Dit vonnis is gewezen door:
mr. A. Hello, voorzitter,
en mrs. M.I. Blagrove en J.L. Luiten, rechters,
in tegenwoordigheid van mr. L. Lobs-Tanzarella, griffier,
en uitgesproken op de openbare terechtzitting op de datum die in de kop van dit vonnis is vermeld.

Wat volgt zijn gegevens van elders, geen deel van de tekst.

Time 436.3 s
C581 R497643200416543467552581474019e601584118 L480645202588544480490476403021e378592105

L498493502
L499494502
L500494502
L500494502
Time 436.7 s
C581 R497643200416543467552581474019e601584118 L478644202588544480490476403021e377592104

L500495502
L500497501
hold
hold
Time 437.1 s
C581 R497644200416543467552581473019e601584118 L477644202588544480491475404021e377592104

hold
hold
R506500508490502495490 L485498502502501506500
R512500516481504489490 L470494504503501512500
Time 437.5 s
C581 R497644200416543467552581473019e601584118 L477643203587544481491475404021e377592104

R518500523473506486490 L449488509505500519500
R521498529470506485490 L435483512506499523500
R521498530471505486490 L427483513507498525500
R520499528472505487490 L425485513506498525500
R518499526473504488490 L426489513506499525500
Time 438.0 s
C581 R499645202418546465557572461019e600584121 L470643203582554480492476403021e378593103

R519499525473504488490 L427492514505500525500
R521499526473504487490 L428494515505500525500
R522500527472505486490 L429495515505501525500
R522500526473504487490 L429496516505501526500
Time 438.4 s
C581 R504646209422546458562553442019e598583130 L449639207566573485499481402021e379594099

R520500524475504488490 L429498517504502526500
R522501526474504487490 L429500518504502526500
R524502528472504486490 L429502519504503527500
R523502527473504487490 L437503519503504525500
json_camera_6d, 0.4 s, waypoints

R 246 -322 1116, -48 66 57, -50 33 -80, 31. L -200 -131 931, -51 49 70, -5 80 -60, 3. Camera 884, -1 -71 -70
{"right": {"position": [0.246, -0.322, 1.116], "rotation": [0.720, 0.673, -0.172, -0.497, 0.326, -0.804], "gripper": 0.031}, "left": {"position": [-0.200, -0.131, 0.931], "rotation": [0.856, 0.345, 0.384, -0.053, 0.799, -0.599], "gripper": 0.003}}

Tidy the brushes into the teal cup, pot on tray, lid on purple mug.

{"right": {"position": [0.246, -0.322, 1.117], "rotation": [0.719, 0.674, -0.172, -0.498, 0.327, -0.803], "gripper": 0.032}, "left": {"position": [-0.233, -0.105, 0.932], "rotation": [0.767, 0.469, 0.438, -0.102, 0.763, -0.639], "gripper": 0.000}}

De oudste rechter en de jongste rechter zijn buiten staat dit vonnis mede te ondertekenen.
Bijlage I
Tekst tenlastelegging
Aan de verdachte wordt ten laste gelegd dat
1.
hij op of omstreeks 27 september 2023 te Rotterdam, althans in Nederland,
tezamen en in vereniging met een of meer anderen, althans alleen,
[slachtoffer]
opzettelijk
van het leven heeft beroofd, door
- meermaals, althans eenmaal, met een scherp en/of puntig voorwerp die [slachtoffer] in (boven)lichaam te steken en/of snijden en/of prikken;
2.
hij op of omstreeks 27 september 2023 te Rotterdam, althans in Nederland,
openlijk, te weten op of nabij de Molièreweg, in elk geval op of aan de openbare weg
en/of op een voor het publiek toegankelijke plaats,
in vereniging
geweld heeft gepleegd tegen een persoon, te weten [slachtoffer] , door
- meermaals, althans eenmaal, die [slachtoffer] met een scherp en/of puntig voorwerp in het (boven)lichaam te steken en/of te snijden en/of te prikken en/of
- meermaals, althans eenmaal, die [slachtoffer] tegen het lichaam te schoppen en/of trappen (terwijl die [slachtoffer] op de grond lag) en/of
- meermaals, althans eenmaal, die [slachtoffer] tegen het lichaam te slaan en/of te stompen (terwijl die [slachtoffer] op de grond lag),
terwijl dit door hem en/of zijn mededader(s) gepleegde geweld de dood van die [slachtoffer] ten gevolge heeft gehad.